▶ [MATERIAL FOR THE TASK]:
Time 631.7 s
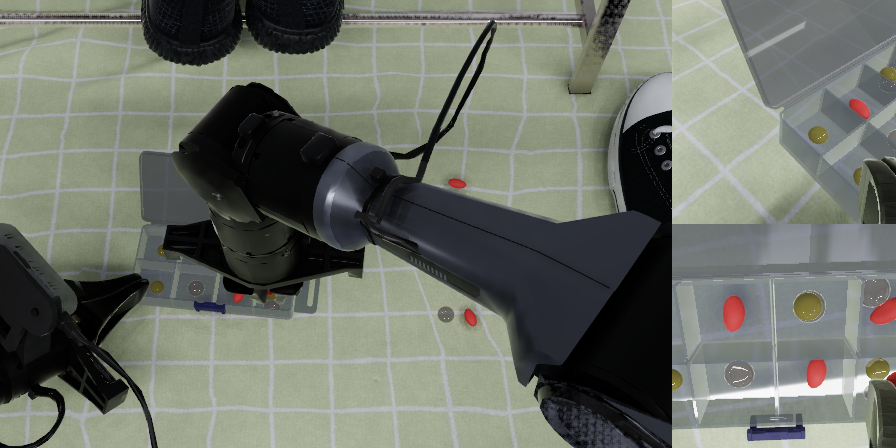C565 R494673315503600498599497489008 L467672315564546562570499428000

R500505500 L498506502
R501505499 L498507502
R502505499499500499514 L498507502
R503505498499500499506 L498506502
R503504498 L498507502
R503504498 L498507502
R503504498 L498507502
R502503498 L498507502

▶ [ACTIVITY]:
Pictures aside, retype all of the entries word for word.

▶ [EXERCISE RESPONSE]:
Time 631.7 s
C565 R494673315503600498599497489008 L467672315564546562570499428000

R500505500 L498506502
R501505499 L498507502
R502505499499500499514 L498507502
R503505498499500499506 L498506502
R503504498 L498507502
R503504498 L498507502
R503504498 L498507502
R502503498 L498507502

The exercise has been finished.